A spotlight on community counselling
A life-limiting diagnosis can turn your world upside-down. Coming to terms with a loved one’s illness and end-of-life care can be world-shattering for families too.
Our community counsellors provide registered Victoria Hospice patients and families with emotional support and strategies to help people live as well as they can throughout their end-of-life journey.
Leanne Drumheller recently joined our team of three community counsellors. “My role is to meet patients and families in all their humanity. To be present. To bear witness to their suffering and to their joy,” she says.
“It’s an honour to be invited into peoples’ lives as they face terminal illness, that they trust me and they let me in. It can be a profound invitation to support people to really experience themselves.”
So many of the comforts and ways to cope with end-of-life just aren’t possible during the pandemic, and that places extra strain on patients, Leanne says.
“When people know they’re terminally ill, they want to take care of last bucket list items like travelling adventures or seeing loved ones on another side of the world.

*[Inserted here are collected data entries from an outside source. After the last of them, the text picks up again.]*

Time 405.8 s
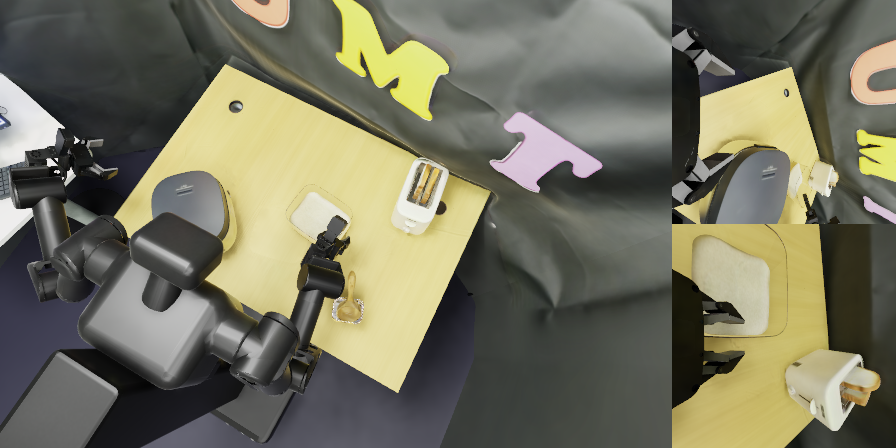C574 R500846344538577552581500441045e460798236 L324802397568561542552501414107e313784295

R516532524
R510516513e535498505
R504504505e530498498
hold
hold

Even closer to home, it’s a time for social gatherings, having people over for dinner, that kind of thing. The pandemic adds a layer of grief. People are much more isolated now.”

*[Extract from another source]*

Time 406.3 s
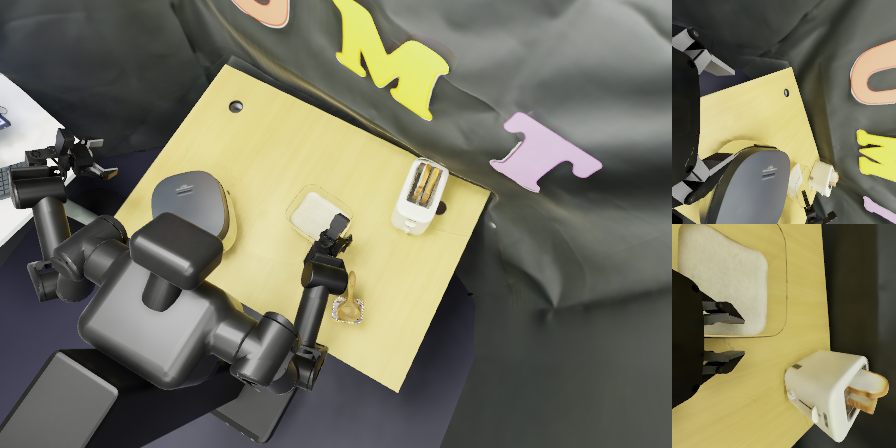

About half of the community counsellors’ clients are patients and the other half are family members who often experience caregiver burnout and isolation.
“Feeling all alone while facing losing the person you love the most is so painful,” Leanne says.
Our counsellors are supporting people over the phone and through video chats, but Leanne says she misses the kind of connection you can make with being physically present. “We pick up so much care and attention with touch and nonverbal communication.”
Occasionally people will ask if Leanne finds the work to be gloomy. On the contrary, she says.
“This profession is a constant reminder to live. Our clients could just as easily be us. Death and dying can come when we least expect it but one thing we know for sure – it is coming.”